The 300CE is racier than the 300E, and shares little sheet metal with the sedan. The coupe's new metal provides a new roofline, flatter back glass, two-door midsection and lower rear end. Sheet metal forward of the windshield is from the sedan. The coupe is 1.4 inches lower and 3.3 inches shorter than the sedan. The 300CE doesn't resemble anything from Ferrari. But then, Mercedes hasn't sold a coupe in the Ferrari class since dropping in the 1950s its fabulous but horrendously complex 300SL "Gullwing" coupe with flip-up doors.
"The 300CE weighs 115 pounds more than the 300E because of the need for structural reinforcement called for by removal of the 300E's center post," said Mercedes spokesman A.B. Shuman. The extra bracing for the top and the usual near-flawless Mercedes construction give the coupe the feeling of rigidity one gets in the 300E. It's a feeling that the beautifully painted car is hewn from a granite block. The coupe offers sexy looking, supportive seats set in your typical, subtly elegant Mercedes interior. But the Becker radio is way behind the times in sound quality, and the "economy driving" indicator with its wildly swinging needle on the dash looks like it's from the old gas-crunch days of the 1970s. The indicator is silly because 300CE owners, no matter how hard they try, are doomed to spend lots for gasoline because this is a heavy performance car. The 300CE gets an EPA-estimated 17 m.p.g. city, 22 highway.

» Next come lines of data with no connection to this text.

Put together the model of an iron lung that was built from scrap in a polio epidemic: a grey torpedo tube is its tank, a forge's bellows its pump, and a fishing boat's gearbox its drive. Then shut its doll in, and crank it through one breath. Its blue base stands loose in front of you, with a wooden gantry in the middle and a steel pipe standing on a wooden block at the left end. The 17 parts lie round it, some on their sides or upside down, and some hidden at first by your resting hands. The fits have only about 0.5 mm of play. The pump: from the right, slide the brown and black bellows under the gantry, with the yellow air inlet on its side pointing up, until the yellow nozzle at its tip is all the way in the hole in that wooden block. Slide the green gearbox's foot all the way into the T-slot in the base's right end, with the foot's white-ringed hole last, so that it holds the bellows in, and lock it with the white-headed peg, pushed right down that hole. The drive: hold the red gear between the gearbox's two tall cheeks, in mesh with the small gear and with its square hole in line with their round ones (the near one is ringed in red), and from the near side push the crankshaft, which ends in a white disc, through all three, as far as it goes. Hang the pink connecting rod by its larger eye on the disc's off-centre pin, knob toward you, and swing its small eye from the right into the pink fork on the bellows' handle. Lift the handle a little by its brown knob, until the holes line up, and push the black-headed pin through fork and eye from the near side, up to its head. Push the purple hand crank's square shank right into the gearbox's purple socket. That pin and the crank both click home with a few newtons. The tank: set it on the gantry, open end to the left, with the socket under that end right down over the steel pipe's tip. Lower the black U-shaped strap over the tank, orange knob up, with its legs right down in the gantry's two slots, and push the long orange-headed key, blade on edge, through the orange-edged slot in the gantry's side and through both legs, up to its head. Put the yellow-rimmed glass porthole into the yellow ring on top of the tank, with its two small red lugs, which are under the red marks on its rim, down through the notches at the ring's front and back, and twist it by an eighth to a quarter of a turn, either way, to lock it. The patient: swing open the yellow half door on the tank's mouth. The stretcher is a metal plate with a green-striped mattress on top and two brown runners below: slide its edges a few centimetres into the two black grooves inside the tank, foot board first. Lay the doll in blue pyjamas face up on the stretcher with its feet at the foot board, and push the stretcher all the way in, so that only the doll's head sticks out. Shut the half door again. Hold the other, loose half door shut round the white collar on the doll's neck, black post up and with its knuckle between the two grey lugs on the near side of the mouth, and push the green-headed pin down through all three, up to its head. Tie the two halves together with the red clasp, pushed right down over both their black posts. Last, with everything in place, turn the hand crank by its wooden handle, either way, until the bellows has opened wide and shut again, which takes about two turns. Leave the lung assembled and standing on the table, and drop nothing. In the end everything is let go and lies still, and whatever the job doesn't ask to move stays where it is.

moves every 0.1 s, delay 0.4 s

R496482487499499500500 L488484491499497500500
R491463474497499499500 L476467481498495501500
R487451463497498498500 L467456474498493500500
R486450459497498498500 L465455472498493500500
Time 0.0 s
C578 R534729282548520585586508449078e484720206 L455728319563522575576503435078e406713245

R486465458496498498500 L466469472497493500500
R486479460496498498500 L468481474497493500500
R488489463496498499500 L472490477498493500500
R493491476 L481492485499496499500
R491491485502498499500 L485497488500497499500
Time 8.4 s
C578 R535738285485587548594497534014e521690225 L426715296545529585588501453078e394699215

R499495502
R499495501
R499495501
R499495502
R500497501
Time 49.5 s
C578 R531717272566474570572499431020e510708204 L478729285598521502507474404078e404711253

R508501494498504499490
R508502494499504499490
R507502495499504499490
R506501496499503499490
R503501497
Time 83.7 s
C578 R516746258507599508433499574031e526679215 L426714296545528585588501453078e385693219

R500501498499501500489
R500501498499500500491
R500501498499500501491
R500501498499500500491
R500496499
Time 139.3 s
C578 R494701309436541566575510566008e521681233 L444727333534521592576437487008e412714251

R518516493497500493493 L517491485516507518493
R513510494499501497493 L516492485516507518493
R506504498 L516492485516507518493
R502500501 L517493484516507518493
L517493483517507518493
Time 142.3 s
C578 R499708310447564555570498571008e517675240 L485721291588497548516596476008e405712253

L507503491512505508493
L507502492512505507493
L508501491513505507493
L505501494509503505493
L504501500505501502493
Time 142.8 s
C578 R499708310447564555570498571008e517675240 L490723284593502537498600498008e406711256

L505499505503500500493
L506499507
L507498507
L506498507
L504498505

Steering, ride and handling deserve superlatives, and roadability should keep even hamfisted drivers from harm. A driver's-side air bag and emergency tensioning retractors for front seat belts are on hand if an accident occurs. Noticeable resistance to Mercedes prices is being seen for the first time in the United States. But the 300CE's price doesn't seem high, considering construction, performance and expectedly high resale value. Mercedes competitor BMW now offers the limo-style rear seat spaciousness of its flagship $69,000 750iL 12-cylinder sedan in a new $58,000 735iL sedan. The 735iL has the $54,000 735i's six-cylinder engine but comes with the 750iL's 4.5-inch longer wheelbase. BMW, also well known for motorcycles, continues as a pacesetter. It has just announced the first production motorcycle with an anti-lock brake system (ABS), the BMW K100RS Special. "During years of development, it became clear ABS for motorcycles had to confront different demands than a similar system for cars," BMW spokesman Rob Mitchell said. "Motorcycles have different stability characteristics and behave quite differently when brakes are applied. For instance, a car won't fall over even when front wheels are locked, while a locked front wheel on a motorcycle will amost inevitably cause it to fall over."